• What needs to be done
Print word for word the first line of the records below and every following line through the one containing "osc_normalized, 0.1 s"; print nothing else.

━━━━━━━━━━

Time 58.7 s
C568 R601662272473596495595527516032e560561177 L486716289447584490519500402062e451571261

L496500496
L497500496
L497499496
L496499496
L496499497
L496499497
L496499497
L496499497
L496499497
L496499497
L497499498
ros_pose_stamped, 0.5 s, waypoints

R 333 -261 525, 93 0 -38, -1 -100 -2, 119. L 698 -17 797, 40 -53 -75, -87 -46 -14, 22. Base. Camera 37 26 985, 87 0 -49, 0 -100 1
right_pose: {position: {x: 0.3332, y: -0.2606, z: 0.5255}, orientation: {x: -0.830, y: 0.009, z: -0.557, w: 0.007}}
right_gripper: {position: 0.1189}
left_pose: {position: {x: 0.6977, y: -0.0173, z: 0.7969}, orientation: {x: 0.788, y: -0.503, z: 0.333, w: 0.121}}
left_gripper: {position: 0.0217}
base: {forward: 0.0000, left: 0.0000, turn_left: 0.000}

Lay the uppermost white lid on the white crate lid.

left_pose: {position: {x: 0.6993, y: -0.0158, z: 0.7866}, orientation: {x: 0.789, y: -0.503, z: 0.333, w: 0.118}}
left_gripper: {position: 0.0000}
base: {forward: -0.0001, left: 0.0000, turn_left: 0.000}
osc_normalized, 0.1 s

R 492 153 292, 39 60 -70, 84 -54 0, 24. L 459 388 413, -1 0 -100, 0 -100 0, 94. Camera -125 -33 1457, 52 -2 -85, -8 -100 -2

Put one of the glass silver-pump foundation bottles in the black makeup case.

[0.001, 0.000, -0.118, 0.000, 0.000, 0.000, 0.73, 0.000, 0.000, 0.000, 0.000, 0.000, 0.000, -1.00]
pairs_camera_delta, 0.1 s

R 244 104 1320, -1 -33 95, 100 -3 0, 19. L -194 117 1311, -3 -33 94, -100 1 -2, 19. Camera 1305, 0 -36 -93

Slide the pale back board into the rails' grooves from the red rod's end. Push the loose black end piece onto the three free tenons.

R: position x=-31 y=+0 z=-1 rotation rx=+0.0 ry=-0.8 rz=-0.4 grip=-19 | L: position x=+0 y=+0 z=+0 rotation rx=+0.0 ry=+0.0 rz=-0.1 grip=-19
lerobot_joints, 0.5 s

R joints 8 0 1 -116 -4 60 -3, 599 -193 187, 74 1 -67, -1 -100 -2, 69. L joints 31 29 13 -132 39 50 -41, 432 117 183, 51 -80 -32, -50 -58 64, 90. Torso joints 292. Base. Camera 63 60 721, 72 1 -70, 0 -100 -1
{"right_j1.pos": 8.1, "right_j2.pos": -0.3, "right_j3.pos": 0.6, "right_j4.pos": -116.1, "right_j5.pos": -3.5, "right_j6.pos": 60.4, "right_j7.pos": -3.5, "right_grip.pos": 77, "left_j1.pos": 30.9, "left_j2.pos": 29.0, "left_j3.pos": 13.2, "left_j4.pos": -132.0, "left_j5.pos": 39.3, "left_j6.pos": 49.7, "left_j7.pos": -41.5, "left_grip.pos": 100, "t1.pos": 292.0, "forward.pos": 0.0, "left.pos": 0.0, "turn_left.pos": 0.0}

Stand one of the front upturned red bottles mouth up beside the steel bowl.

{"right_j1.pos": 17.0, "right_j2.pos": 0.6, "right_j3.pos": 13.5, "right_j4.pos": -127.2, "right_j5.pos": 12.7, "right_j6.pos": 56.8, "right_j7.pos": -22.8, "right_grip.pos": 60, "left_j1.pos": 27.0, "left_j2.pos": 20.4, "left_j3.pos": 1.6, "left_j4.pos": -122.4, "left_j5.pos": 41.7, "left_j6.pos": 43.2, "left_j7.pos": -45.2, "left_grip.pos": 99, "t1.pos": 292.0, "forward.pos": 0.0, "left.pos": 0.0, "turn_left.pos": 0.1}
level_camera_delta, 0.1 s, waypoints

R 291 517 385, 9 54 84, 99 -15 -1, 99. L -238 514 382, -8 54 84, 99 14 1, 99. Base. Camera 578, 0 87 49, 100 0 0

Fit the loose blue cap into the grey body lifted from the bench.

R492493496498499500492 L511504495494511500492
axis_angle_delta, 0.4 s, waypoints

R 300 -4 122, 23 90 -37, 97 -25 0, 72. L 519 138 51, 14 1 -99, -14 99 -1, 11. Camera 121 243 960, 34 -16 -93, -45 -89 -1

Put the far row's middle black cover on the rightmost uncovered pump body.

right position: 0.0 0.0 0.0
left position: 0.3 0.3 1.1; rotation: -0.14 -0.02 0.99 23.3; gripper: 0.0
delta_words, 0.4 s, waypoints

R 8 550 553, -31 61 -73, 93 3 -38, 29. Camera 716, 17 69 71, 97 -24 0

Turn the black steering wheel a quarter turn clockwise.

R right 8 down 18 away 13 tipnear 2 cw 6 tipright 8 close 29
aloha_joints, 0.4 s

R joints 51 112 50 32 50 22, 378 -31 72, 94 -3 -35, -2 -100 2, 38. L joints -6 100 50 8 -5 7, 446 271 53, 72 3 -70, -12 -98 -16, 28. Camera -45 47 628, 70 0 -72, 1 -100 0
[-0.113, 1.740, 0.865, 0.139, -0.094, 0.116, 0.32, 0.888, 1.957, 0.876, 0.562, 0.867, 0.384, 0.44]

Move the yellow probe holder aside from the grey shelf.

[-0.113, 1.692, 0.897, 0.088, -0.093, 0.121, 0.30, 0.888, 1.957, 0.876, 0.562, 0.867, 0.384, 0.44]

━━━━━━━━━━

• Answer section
Time 58.7 s
C568 R601662272473596495595527516032e560561177 L486716289447584490519500402062e451571261

L496500496
L497500496
L497499496
L496499496
L496499497
L496499497
L496499497
L496499497
L496499497
L496499497
L497499498
ros_pose_stamped, 0.5 s, waypoints

R 333 -261 525, 93 0 -38, -1 -100 -2, 119. L 698 -17 797, 40 -53 -75, -87 -46 -14, 22. Base. Camera 37 26 985, 87 0 -49, 0 -100 1
right_pose: {position: {x: 0.3332, y: -0.2606, z: 0.5255}, orientation: {x: -0.830, y: 0.009, z: -0.557, w: 0.007}}
right_gripper: {position: 0.1189}
left_pose: {position: {x: 0.6977, y: -0.0173, z: 0.7969}, orientation: {x: 0.788, y: -0.503, z: 0.333, w: 0.121}}
left_gripper: {position: 0.0217}
base: {forward: 0.0000, left: 0.0000, turn_left: 0.000}

Lay the uppermost white lid on the white crate lid.

left_pose: {position: {x: 0.6993, y: -0.0158, z: 0.7866}, orientation: {x: 0.789, y: -0.503, z: 0.333, w: 0.118}}
left_gripper: {position: 0.0000}
base: {forward: -0.0001, left: 0.0000, turn_left: 0.000}
osc_normalized, 0.1 s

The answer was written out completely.